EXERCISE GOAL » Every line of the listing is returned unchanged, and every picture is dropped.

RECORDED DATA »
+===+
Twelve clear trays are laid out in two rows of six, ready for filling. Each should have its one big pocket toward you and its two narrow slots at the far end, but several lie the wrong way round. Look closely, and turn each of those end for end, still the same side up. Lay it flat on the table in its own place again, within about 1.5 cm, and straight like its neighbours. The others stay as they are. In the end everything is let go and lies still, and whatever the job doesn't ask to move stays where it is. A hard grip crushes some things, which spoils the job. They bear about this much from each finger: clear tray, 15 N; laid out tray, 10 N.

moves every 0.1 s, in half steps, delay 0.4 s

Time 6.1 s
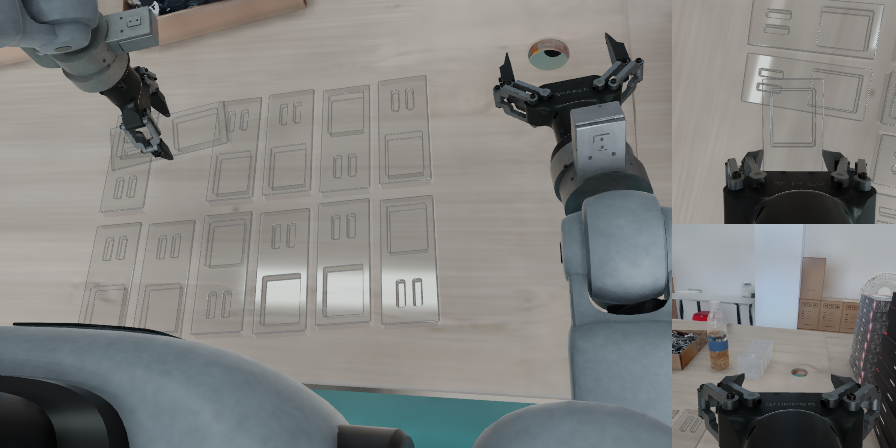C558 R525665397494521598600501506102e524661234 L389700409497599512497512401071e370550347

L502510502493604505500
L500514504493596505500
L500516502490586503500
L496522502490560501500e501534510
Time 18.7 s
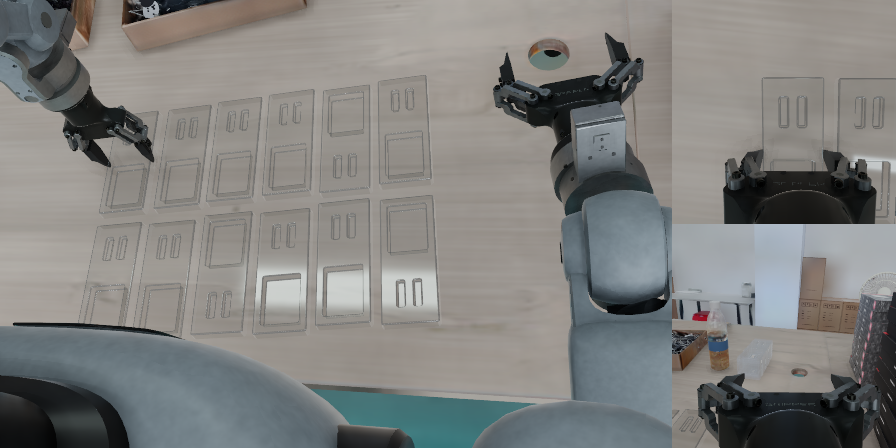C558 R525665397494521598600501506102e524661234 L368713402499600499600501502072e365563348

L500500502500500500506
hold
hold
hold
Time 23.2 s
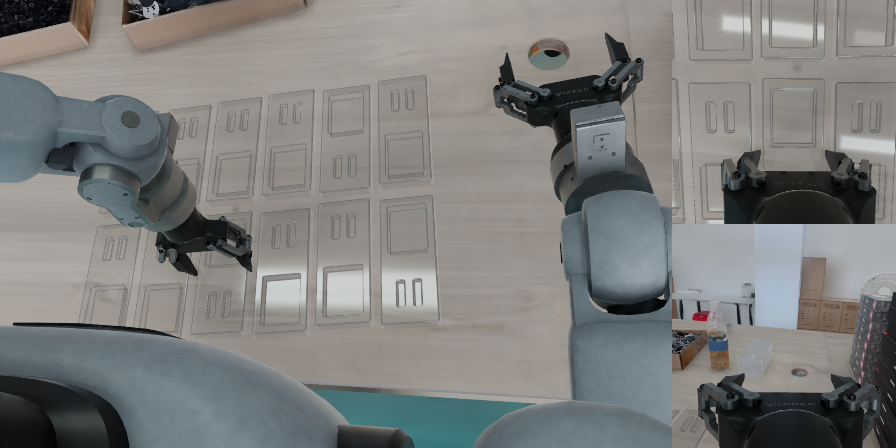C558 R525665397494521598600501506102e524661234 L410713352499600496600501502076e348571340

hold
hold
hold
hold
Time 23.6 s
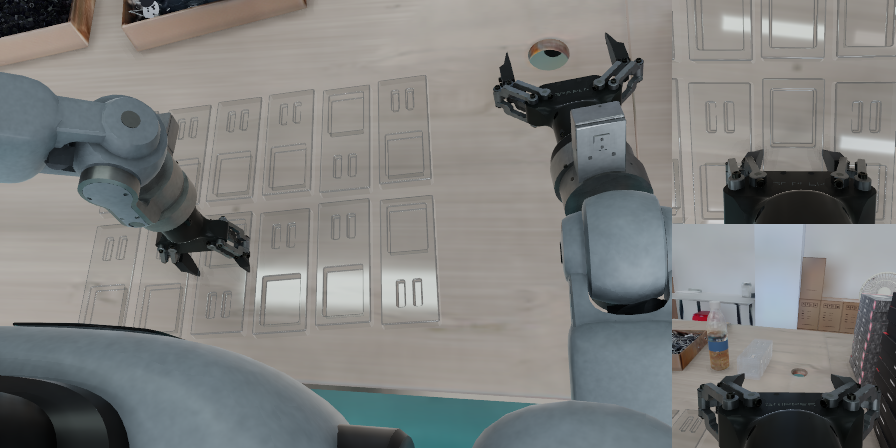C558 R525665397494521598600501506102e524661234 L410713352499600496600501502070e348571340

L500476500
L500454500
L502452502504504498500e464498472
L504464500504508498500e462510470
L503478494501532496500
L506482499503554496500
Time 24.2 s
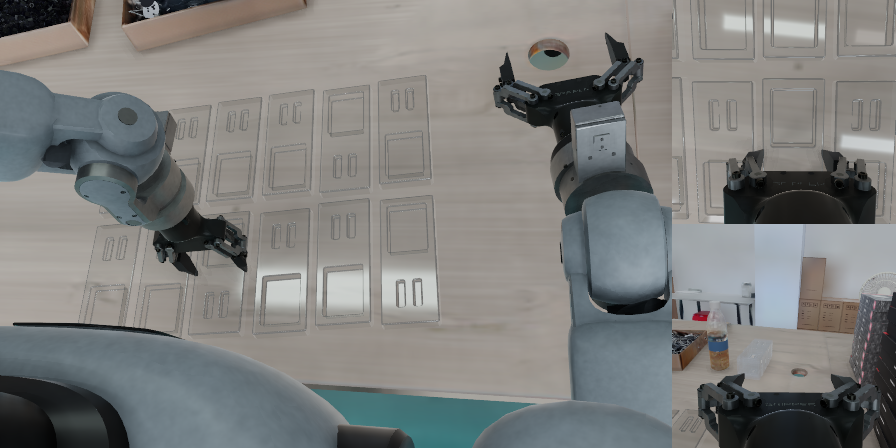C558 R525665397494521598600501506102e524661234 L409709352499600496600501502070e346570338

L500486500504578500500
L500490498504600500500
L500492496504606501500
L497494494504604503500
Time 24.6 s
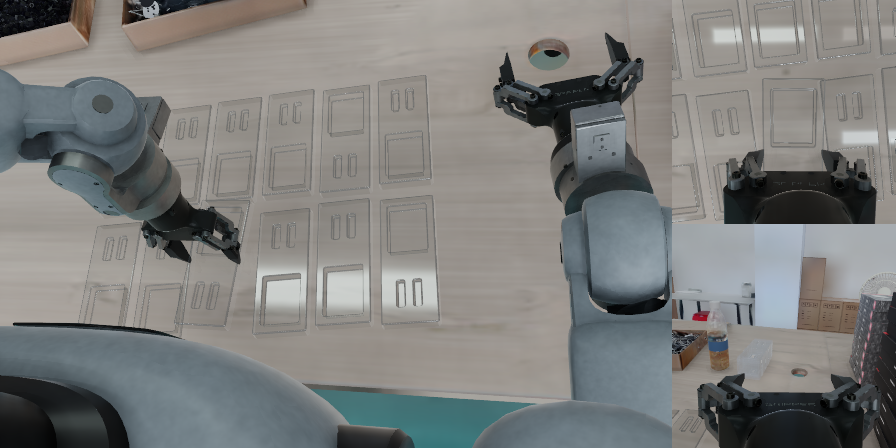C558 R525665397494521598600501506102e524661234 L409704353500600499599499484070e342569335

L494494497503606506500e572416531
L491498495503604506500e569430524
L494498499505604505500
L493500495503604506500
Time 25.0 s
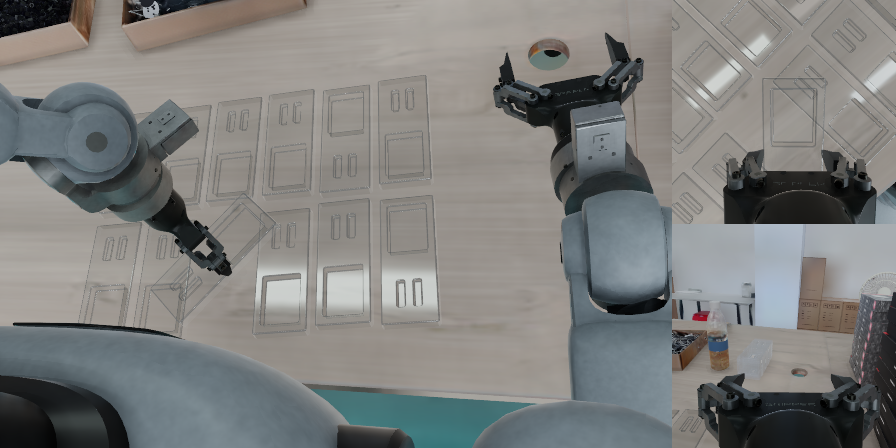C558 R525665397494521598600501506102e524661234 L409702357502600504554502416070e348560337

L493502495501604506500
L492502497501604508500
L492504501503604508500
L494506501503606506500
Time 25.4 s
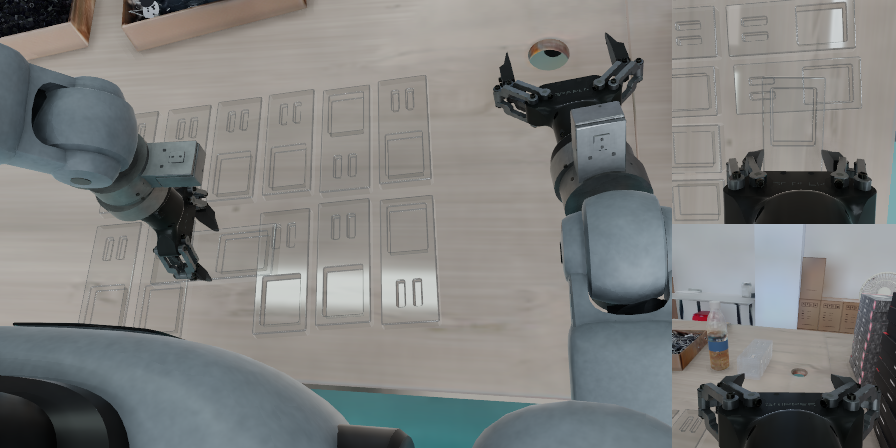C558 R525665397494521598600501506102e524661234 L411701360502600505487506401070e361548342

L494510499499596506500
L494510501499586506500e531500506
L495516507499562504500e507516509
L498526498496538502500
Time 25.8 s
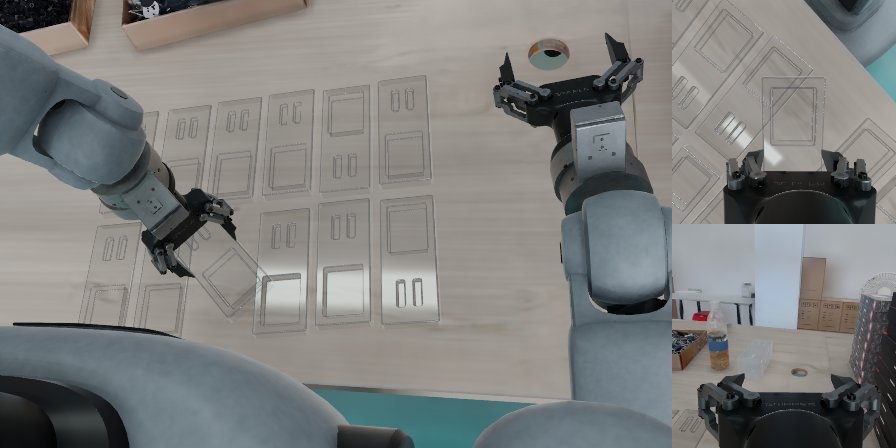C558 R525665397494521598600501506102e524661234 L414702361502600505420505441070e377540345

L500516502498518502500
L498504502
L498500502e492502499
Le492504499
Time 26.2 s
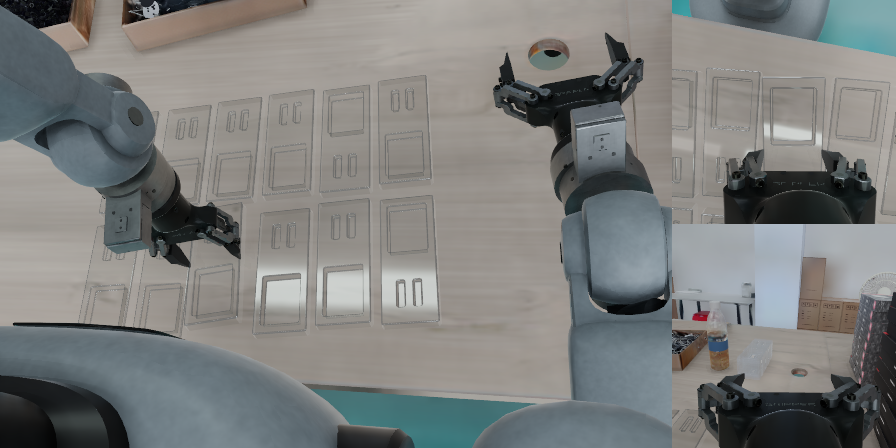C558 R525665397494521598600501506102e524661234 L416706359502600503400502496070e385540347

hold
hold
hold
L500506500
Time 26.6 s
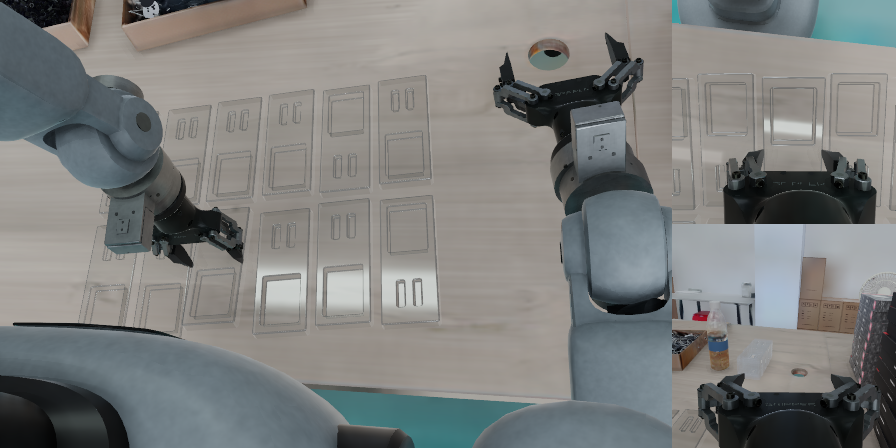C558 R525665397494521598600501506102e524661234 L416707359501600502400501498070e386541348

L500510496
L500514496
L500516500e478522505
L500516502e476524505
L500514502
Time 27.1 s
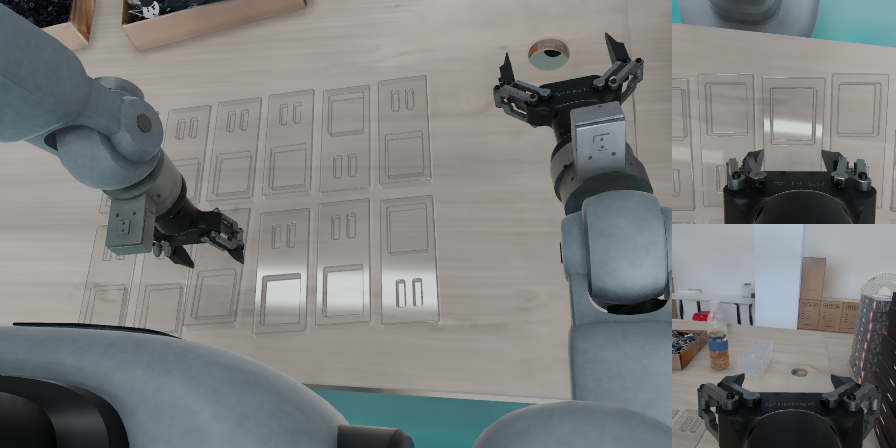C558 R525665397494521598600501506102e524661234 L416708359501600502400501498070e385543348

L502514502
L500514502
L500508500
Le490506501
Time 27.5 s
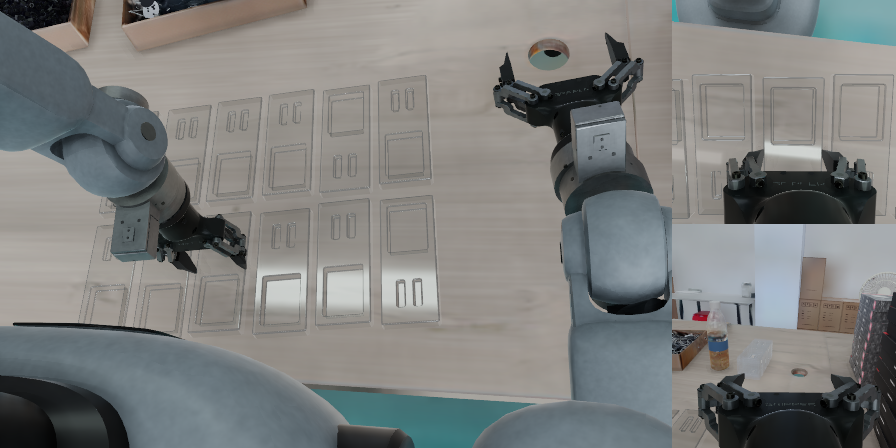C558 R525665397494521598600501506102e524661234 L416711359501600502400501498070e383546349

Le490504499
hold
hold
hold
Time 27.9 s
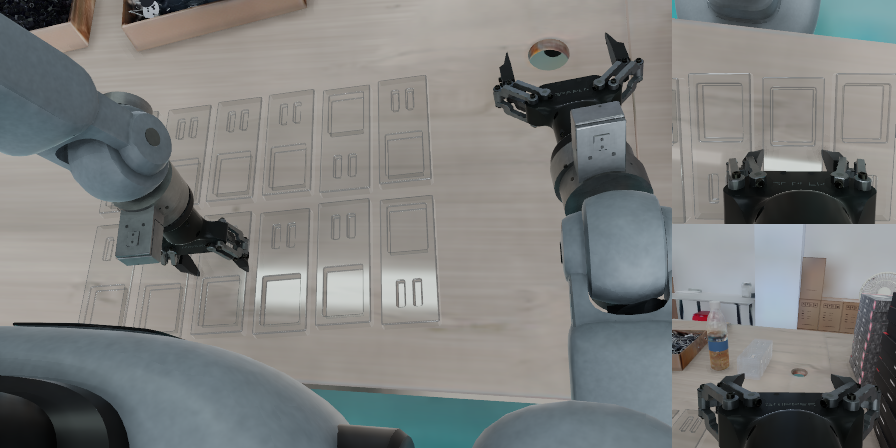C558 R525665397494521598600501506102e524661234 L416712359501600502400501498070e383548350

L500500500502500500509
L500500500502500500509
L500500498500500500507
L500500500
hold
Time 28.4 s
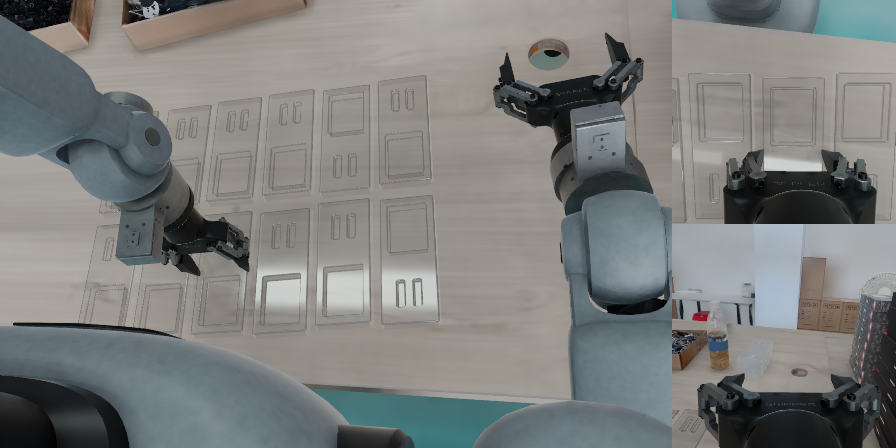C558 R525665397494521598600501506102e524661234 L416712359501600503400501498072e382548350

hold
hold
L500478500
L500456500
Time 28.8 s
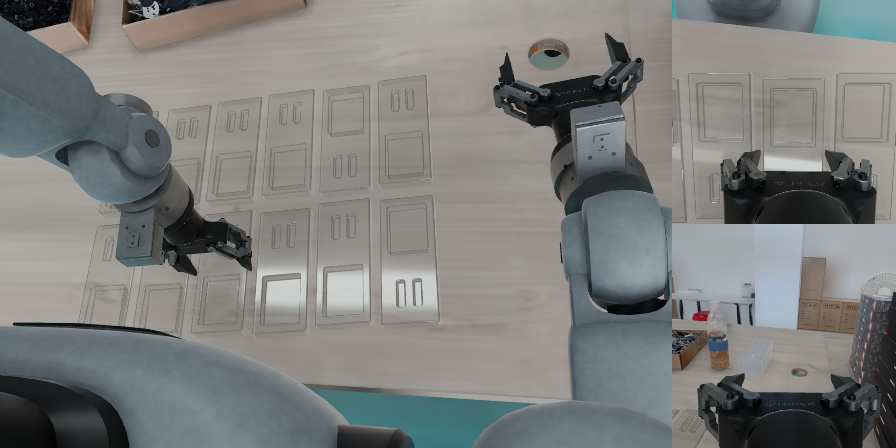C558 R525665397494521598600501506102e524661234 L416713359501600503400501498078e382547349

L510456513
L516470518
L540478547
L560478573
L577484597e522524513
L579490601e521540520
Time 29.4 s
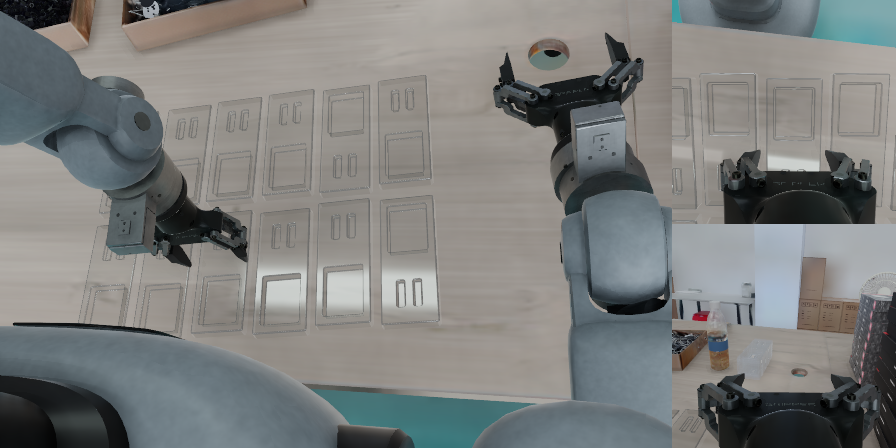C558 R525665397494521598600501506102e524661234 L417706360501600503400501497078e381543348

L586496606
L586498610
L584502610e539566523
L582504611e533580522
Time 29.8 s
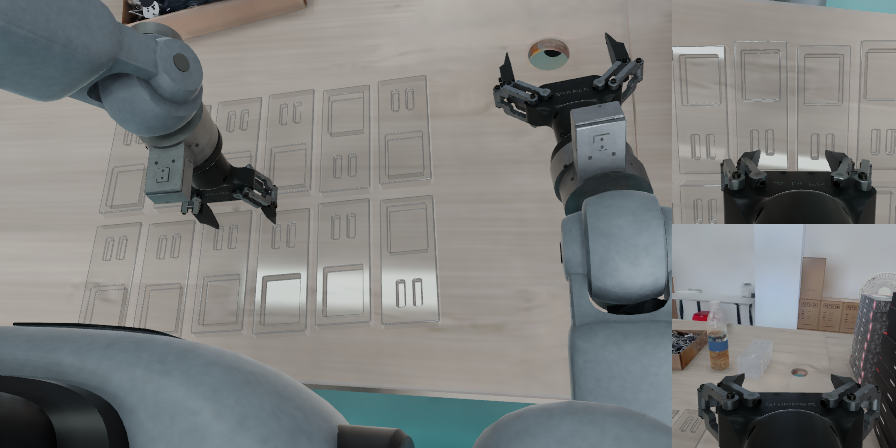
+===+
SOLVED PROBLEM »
Twelve clear trays are laid out in two rows of six, ready for filling. Each should have its one big pocket toward you and its two narrow slots at the far end, but several lie the wrong way round. Look closely, and turn each of those end for end, still the same side up. Lay it flat on the table in its own place again, within about 1.5 cm, and straight like its neighbours. The others stay as they are. In the end everything is let go and lies still, and whatever the job doesn't ask to move stays where it is. A hard grip crushes some things, which spoils the job. They bear about this much from each finger: clear tray, 15 N; laid out tray, 10 N.

moves every 0.1 s, in half steps, delay 0.4 s

Time 6.1 s
C558 R525665397494521598600501506102e524661234 L389700409497599512497512401071e370550347

L502510502493604505500
L500514504493596505500
L500516502490586503500
L496522502490560501500e501534510
Time 18.7 s
C558 R525665397494521598600501506102e524661234 L368713402499600499600501502072e365563348

L500500502500500500506
hold
hold
hold
Time 23.2 s
C558 R525665397494521598600501506102e524661234 L410713352499600496600501502076e348571340

hold
hold
hold
hold
Time 23.6 s
C558 R525665397494521598600501506102e524661234 L410713352499600496600501502070e348571340

L500476500
L500454500
L502452502504504498500e464498472
L504464500504508498500e462510470
L503478494501532496500
L506482499503554496500
Time 24.2 s
C558 R525665397494521598600501506102e524661234 L409709352499600496600501502070e346570338

L500486500504578500500
L500490498504600500500
L500492496504606501500
L497494494504604503500
Time 24.6 s
C558 R525665397494521598600501506102e524661234 L409704353500600499599499484070e342569335

L494494497503606506500e572416531
L491498495503604506500e569430524
L494498499505604505500
L493500495503604506500
Time 25.0 s
C558 R525665397494521598600501506102e524661234 L409702357502600504554502416070e348560337

L493502495501604506500
L492502497501604508500
L492504501503604508500
L494506501503606506500
Time 25.4 s
C558 R525665397494521598600501506102e524661234 L411701360502600505487506401070e361548342

L494510499499596506500
L494510501499586506500e531500506
L495516507499562504500e507516509
L498526498496538502500
Time 25.8 s
C558 R525665397494521598600501506102e524661234 L414702361502600505420505441070e377540345

L500516502498518502500
L498504502
L498500502e492502499
Le492504499
Time 26.2 s
C558 R525665397494521598600501506102e524661234 L416706359502600503400502496070e385540347

hold
hold
hold
L500506500
Time 26.6 s
C558 R525665397494521598600501506102e524661234 L416707359501600502400501498070e386541348

L500510496
L500514496
L500516500e478522505
L500516502e476524505
L500514502
Time 27.1 s
C558 R525665397494521598600501506102e524661234 L416708359501600502400501498070e385543348

L502514502
L500514502
L500508500
Le490506501
Time 27.5 s
C558 R525665397494521598600501506102e524661234 L416711359501600502400501498070e383546349

Le490504499
hold
hold
hold
Time 27.9 s
C558 R525665397494521598600501506102e524661234 L416712359501600502400501498070e383548350

L500500500502500500509
L500500500502500500509
L500500498500500500507
L500500500
hold
Time 28.4 s
C558 R525665397494521598600501506102e524661234 L416712359501600503400501498072e382548350

hold
hold
L500478500
L500456500
Time 28.8 s
C558 R525665397494521598600501506102e524661234 L416713359501600503400501498078e382547349

L510456513
L516470518
L540478547
L560478573
L577484597e522524513
L579490601e521540520
Time 29.4 s
C558 R525665397494521598600501506102e524661234 L417706360501600503400501497078e381543348

L586496606
L586498610
L584502610e539566523
L582504611e533580522
Time 29.8 s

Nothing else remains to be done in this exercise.